So much of what makes Fox a "good clone" or a "good soldier" is derived from what makes him "bad".
His cleverness comes from his stubbornness. He looks at the world and he makes it work for him. He is not going to let anyone hurt his brothers so he finds workarounds. Even when that means he gets hurt instead. Of course, he's playing a game different to the one he thinks he's playing and the field was never level so people get hurt anyways but he's smart because he has to be in order to accommodate his stubbornness.
He's loyal because he's opinionated. He sees things; actions, words, expressions, etc. and he makes educated opinions off of them. The clones deserve his loyalty. The Chancellor does not. But the trick is that to be loyal to the clones he needs to be loyal to the Chancellor to protect them. He knows which senators to keep the shinies away from because he's made opinions on them. He's decided who gets his loyalty and how much and that translates to him often appearing loyal when he has to be. Which is good enough.
He's tactical because he's emotional. This seems exclusive but he's so efficient exactly because he cares. He needs to protect the max amount of people in the least amount of time. He cares about certain people. Therefore he needs to protect them. Therefore he's got to make smart decisions and make them quickly.
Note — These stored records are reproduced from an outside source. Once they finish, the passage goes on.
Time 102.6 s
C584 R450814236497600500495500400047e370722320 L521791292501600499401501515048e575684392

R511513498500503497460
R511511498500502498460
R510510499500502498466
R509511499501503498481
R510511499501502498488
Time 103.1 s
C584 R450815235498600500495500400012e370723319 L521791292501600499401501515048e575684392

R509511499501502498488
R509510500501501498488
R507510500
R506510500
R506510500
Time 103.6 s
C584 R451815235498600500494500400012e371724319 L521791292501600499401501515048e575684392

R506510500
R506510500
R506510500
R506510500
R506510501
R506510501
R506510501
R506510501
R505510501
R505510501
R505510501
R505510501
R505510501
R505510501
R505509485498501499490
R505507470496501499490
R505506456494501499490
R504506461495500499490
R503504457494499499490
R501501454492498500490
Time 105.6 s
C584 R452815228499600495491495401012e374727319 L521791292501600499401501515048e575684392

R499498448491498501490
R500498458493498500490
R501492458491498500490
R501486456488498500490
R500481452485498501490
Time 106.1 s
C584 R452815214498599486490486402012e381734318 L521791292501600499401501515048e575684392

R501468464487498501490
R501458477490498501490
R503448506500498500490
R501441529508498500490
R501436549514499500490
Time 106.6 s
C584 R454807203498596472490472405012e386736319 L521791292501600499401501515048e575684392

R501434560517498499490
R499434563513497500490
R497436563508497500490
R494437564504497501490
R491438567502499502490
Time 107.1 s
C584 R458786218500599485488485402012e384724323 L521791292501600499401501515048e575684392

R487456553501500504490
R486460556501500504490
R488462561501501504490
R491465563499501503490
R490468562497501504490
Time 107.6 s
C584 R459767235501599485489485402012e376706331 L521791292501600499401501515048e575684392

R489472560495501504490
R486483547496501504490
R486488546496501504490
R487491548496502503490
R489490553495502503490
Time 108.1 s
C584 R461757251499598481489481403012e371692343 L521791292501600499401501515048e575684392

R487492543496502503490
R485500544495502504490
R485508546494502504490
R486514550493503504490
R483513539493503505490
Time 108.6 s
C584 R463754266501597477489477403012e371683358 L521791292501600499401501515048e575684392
It doesn't matter if he feels that he has to shove his own emotions aside to make decisions. That in and of itself is an emotional decision. You can't remove that which you don't have. I doubt that there are any acceptable losses in Fox's mind but there likely are less bad scenarios.
And it comes back to choice.
This terrible senator needs guards. No workaround there. But you can change who you send.
Following this logic then, you can't remove CC-1010 from Fox because all of CC-1010's decisions are fueled by Fox. Everything that makes him an ideal clone trooper stems from that which does not. All of his non-essential functions, his "emotions, feelings, opinions." drive what he does.